Whether an asset's main use is to derive rent will depend on the particular circumstances of each case. The term 'rent' has been described as follows:

    · the amount payable by a tenant to a landlord for the use of the leased premises (C.H. Bailey Ltd v. Memorial Enterprises Ltd [1974] 1 All ER 1003 at 1010, United Scientific Holdings Ltd v. Burnley Borough Council [1977] 2 All ER 62 at 76, 86, 93, 99);

    · a tenants periodical payment to an owner or landlord for the use of land or premises (The Australian Oxford Dictionary, 1999, Oxford University Press, Melbourne); and

    · recompense paid by the tenant to the landlord for the exclusive possession of corporeal hereditaments The modern conception of rent is a payment which a tenant is bound by contract to make to his landlord for the use of the property let (Halsburys Laws of England 4th Edition Reissue, Butterworths, London 1994, Vol 27(1) Landlord and Tenant, paragraph 212).
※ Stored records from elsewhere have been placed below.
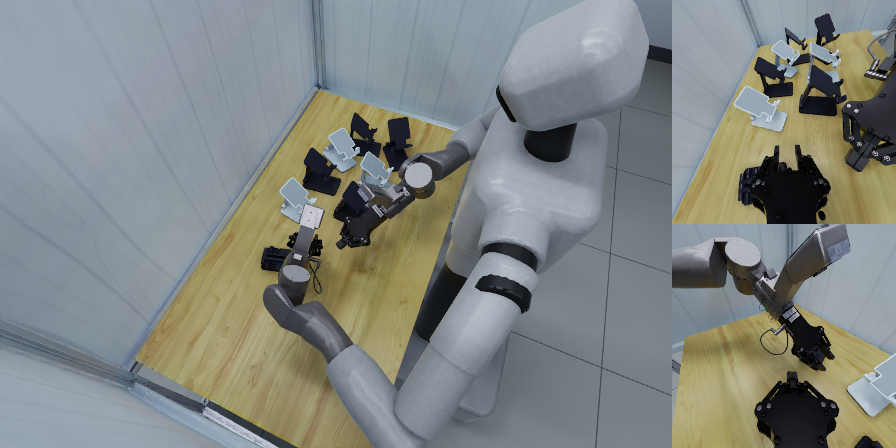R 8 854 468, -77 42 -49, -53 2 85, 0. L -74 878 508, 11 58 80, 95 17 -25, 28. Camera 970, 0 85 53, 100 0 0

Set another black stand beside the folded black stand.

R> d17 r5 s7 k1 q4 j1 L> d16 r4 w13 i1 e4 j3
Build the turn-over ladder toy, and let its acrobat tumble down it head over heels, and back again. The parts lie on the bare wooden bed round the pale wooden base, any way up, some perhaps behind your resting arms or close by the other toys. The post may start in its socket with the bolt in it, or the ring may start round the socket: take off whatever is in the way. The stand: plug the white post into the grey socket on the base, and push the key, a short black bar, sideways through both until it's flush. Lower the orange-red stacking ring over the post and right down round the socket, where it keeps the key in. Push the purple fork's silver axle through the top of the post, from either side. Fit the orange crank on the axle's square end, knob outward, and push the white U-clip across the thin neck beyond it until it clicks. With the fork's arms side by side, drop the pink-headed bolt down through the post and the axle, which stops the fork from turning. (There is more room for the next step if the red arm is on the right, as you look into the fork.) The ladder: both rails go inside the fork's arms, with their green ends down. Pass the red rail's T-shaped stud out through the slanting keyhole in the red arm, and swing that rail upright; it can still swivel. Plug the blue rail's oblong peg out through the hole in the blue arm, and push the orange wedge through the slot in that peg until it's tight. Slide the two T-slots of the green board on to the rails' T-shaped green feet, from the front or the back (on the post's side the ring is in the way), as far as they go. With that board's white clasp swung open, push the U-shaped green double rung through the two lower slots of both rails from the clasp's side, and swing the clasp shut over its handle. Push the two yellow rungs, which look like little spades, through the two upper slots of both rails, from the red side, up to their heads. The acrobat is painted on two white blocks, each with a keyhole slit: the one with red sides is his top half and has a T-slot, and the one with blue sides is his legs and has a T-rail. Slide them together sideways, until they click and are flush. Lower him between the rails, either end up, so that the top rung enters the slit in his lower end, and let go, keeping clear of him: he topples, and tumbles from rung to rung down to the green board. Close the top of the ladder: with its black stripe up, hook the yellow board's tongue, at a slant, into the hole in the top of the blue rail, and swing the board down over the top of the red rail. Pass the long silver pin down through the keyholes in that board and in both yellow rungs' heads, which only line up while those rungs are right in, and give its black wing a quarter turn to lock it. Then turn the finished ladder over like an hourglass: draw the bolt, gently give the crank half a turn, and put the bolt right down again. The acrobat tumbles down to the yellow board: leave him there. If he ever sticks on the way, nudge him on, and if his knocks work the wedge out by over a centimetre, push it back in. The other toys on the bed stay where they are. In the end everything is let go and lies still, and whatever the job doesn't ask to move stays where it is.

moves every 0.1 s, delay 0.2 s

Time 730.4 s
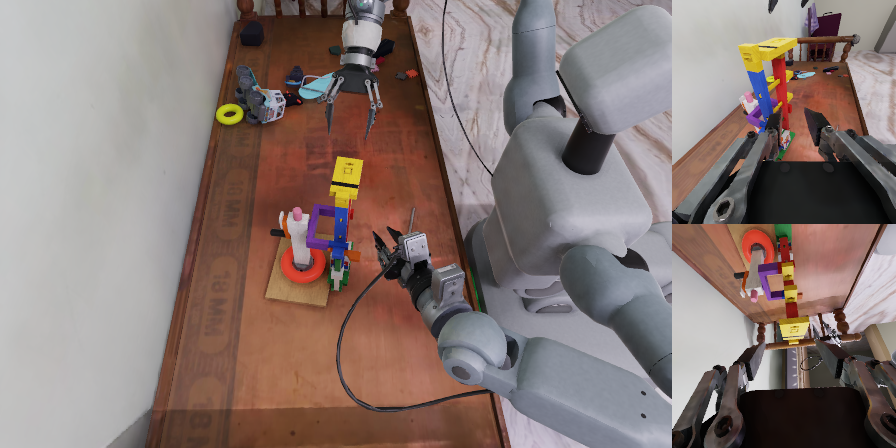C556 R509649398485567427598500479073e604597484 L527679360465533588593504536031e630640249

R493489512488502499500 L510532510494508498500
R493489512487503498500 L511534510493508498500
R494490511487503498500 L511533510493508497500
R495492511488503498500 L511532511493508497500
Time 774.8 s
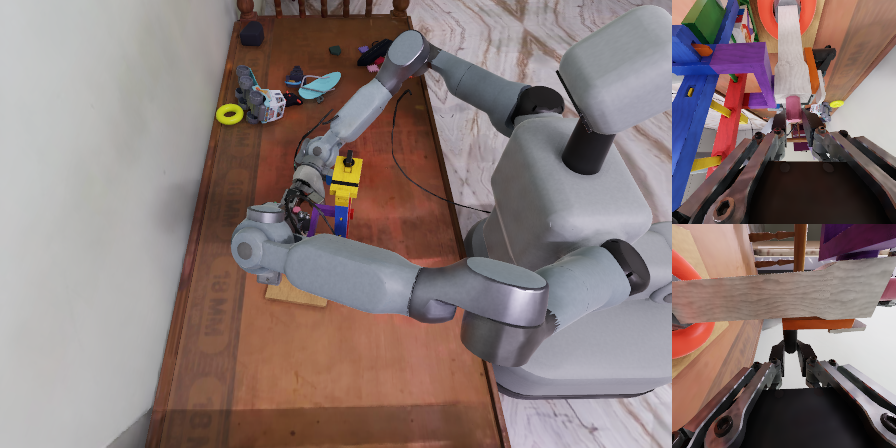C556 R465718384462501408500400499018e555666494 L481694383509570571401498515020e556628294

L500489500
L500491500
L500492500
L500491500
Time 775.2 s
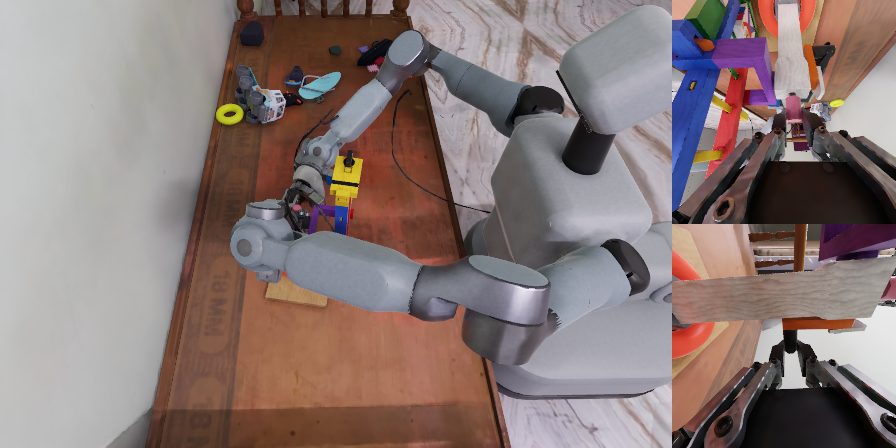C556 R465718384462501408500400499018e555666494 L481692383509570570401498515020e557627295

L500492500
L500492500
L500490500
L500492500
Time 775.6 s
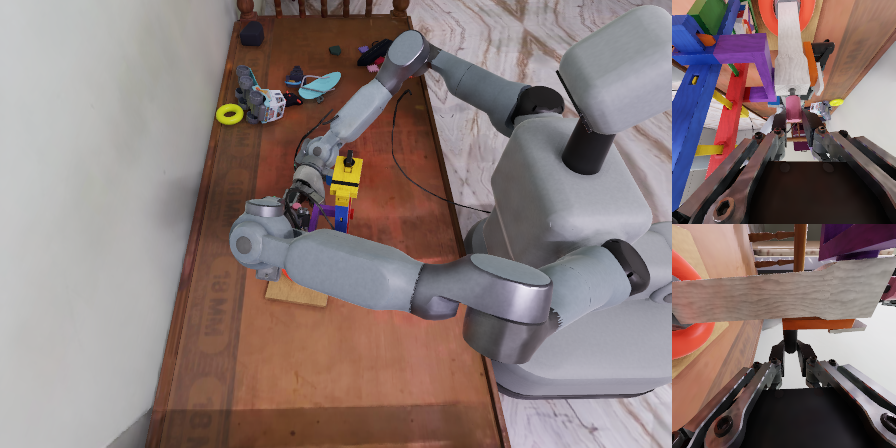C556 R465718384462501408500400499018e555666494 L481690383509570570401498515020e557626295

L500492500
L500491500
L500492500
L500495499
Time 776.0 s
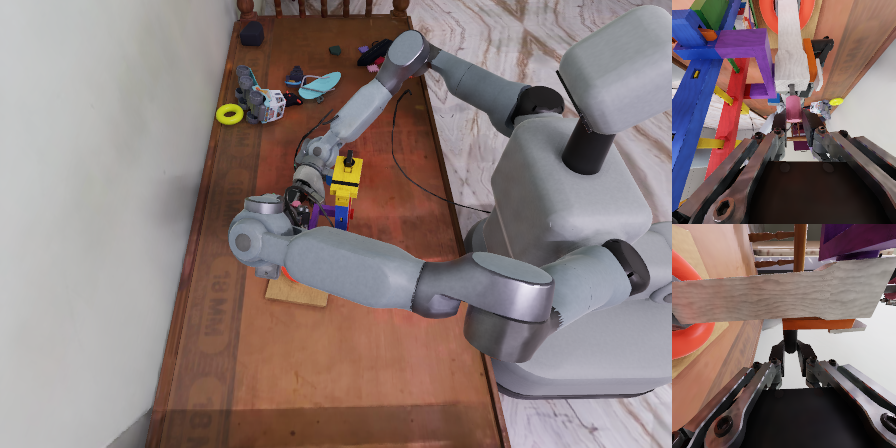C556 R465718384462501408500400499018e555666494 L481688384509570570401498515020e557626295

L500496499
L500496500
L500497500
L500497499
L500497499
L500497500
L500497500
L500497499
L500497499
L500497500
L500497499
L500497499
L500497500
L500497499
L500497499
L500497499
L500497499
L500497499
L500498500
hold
A key factor therefore in determining whether an occupant of premises is a lessee is whether the occupier has a right to exclusive possession (Radaich v. Smith (1959) 101 CLR 209). If, for example, premises are leased to a tenant under a lease agreement granting exclusive possession, the payments involved are likely to be rent and the premises not an active asset. On the other hand, if the arrangement allows the person only to enter and use the premises for certain purposes and does not amount to a lease granting exclusive possession, the payments involved are unlikely to be rent.

Ultimately, these are questions of fact depending on all the circumstances involved. Relevant factors to consider in determining these questions (in addition to whether the occupier has a right to exclusive possession) include the degree of control retained by the owner and the extent of any services provided by the owner such as room cleaning, provision of meals, supply of linen and shared amenities (in the case of accommodation)(Allen v. Aller (1966) 1 NSWR 572), Appah v. Parncliffe Investments Ltd [1964] 1 All ER 838 and Marchant v. Charters [1977] 3 All ER 918).

Application to your circumstances

All of your activities in relation to the storage sheds relate to the collection of income, and maintenance of the property, and are not over and above that which would arise from a rental property arrangement. You do not provide any significant services to your clients such as a resident manager, office facilities, equipment, cleaning services or other items as included in Example 2 of Taxation Determination TD 2006/78. The tenants have sole access to the properties and you take care of the outside and surrounds of the properties. The tenants are billed only monthly and you do not prepare lease agreements.

The sole access enjoyed by the tenants amounts to exclusive possession. As such, the main use of the storage sheds is considered to be for the derivation of rent.

The properties will therefore not be active assets under section 152-40 of the ITAA 1997 as the property's main use is to derive rent. The exclusion in paragraph 152-40(4)(e) of the ITAA 1997 will apply and the properties do not qualify as active assets to which the small business CGT concessions can apply.